What Your Business Should Know about GDPR
There is no shortage of rules and regulations to observe when it comes to data protection. Businesses that want to stay on the right side of the law (and their customers) must comply with federal, state, and local privacy laws, as well as any applicable industry regulations geared toward protecting specific confidential information (such as HIPAA and FACTA for medical and financial fields).
Keep in mind, however, that businesses interested in operating on an international scale, or working with international partners, may also have to comply with digital security laws in place overseas. If you operate in the European Union (EU), or you’re working with companies there, you could soon be on the hook to meet new obligations.
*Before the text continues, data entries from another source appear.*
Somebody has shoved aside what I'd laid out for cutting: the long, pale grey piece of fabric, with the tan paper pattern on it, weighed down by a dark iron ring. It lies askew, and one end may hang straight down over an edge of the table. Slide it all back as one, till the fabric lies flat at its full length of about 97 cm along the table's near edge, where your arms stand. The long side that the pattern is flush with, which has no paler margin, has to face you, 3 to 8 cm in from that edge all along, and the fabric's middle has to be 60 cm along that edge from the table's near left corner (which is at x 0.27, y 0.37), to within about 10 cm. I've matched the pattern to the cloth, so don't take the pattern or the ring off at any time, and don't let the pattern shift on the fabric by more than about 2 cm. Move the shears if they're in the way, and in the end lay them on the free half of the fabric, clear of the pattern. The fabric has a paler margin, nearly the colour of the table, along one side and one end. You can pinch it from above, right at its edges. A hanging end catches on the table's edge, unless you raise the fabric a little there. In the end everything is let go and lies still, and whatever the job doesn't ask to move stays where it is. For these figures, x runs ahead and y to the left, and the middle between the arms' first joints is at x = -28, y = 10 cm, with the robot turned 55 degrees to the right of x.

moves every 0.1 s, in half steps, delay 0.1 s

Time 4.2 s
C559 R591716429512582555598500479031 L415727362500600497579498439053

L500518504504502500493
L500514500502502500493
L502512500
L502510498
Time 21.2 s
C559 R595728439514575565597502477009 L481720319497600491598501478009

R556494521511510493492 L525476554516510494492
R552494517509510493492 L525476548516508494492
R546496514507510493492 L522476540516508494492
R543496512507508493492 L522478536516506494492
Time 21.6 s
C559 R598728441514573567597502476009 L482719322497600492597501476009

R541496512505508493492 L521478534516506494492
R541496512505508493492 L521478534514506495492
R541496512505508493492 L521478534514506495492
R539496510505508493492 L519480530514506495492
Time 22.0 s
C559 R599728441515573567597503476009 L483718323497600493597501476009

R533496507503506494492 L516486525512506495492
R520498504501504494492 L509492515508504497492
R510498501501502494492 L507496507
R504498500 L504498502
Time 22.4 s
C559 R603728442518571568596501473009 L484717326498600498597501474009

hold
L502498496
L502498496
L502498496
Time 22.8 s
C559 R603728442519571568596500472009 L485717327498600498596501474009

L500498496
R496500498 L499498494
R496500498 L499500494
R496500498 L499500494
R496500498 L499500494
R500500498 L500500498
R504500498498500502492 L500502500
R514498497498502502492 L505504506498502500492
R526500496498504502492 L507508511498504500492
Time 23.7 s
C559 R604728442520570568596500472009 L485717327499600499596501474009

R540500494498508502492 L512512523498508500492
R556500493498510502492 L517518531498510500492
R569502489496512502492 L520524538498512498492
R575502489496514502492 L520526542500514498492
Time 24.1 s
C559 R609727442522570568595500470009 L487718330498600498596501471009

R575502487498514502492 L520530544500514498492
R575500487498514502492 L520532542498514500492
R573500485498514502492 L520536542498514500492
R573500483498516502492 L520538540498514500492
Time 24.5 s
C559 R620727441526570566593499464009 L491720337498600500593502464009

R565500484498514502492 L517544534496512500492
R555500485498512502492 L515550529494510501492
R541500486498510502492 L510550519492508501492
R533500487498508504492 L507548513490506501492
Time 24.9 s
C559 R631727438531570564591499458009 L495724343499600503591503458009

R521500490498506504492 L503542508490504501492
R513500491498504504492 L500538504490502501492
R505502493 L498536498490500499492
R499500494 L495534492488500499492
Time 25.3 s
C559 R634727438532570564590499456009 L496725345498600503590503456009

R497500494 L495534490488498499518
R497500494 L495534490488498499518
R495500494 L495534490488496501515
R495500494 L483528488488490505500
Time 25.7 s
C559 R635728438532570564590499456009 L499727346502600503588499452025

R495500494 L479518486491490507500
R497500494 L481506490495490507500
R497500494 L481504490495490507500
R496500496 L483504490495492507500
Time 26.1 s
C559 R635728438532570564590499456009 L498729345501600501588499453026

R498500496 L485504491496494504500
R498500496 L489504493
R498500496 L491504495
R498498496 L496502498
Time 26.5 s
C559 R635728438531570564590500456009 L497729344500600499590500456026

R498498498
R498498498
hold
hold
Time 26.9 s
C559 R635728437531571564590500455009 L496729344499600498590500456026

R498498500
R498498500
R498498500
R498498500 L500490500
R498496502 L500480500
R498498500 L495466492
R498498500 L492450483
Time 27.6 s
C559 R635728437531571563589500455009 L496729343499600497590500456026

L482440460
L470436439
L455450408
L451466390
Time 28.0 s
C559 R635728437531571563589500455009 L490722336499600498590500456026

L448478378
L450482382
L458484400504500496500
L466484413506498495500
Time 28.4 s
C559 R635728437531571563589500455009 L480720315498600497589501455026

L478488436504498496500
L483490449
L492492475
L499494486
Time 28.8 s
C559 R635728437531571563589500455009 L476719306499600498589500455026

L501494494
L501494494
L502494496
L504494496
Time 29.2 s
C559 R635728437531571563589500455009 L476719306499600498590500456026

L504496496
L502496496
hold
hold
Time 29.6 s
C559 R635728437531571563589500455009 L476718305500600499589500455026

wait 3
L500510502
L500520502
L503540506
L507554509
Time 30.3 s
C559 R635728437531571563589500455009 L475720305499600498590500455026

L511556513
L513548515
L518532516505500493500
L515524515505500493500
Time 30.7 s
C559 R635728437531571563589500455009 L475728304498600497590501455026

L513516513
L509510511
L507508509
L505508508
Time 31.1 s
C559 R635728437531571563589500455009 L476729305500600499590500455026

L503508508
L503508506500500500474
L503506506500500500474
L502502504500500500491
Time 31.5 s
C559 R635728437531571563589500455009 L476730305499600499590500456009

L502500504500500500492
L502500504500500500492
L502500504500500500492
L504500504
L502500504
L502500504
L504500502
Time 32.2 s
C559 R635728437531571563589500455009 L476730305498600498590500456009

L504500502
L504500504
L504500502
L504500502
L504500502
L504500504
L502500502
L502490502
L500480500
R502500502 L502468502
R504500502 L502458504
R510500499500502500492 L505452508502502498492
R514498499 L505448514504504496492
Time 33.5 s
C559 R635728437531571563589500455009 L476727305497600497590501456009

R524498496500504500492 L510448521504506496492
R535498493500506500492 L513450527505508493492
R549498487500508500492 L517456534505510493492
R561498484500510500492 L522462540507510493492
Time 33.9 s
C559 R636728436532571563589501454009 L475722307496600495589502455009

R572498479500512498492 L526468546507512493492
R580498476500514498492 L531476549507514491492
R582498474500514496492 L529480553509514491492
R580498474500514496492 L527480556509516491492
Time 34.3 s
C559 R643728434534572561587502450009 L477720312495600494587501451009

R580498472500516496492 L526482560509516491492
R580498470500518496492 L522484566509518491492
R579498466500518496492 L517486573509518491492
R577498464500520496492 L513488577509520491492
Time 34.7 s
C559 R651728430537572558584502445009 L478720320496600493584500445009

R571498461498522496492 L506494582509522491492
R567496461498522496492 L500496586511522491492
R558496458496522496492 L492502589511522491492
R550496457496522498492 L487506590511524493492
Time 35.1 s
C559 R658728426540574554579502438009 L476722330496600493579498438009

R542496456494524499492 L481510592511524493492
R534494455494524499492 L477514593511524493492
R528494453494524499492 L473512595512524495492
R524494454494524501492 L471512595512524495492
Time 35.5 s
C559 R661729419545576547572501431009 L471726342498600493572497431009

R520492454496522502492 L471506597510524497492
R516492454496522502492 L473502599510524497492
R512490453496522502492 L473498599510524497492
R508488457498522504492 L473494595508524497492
What is the GDPR and what do you need to know about it if you conduct business in the EU?
What is the GDPR?
The General Data Protection Regulation, or GDPR, is new legislation concerning the safety and security of confidential data for EU residents. It’s unique in that it applies not only to EU companies, but also external businesses operating in the EU, including businesses that have no physical presence in EU countries.
It includes any business that collects, uses, or discloses personal data of EU citizens. In other words, this legislation could be applied to businesses that operate online operations available to EU residents, or perhaps even businesses that partner with EU companies. The main goal of new regulations spelled out in the GDPR is to protect EU residents from common issues like fraud and identity theft by requiring businesses to follow strict standards related to security for personal records and confidential data.
What Does the GDPR Cover?
The GDPR, which goes into effect in May 2018, covers both business obligations and potential threats to EU residents. Businesses are obligated to obtain consent to process data; to notify affected individuals within 72 hours in the event of data breach; to erase information that is no longer needed; and in some cases, to appoint a Data Protection Officer familiar with data protection laws and procedures.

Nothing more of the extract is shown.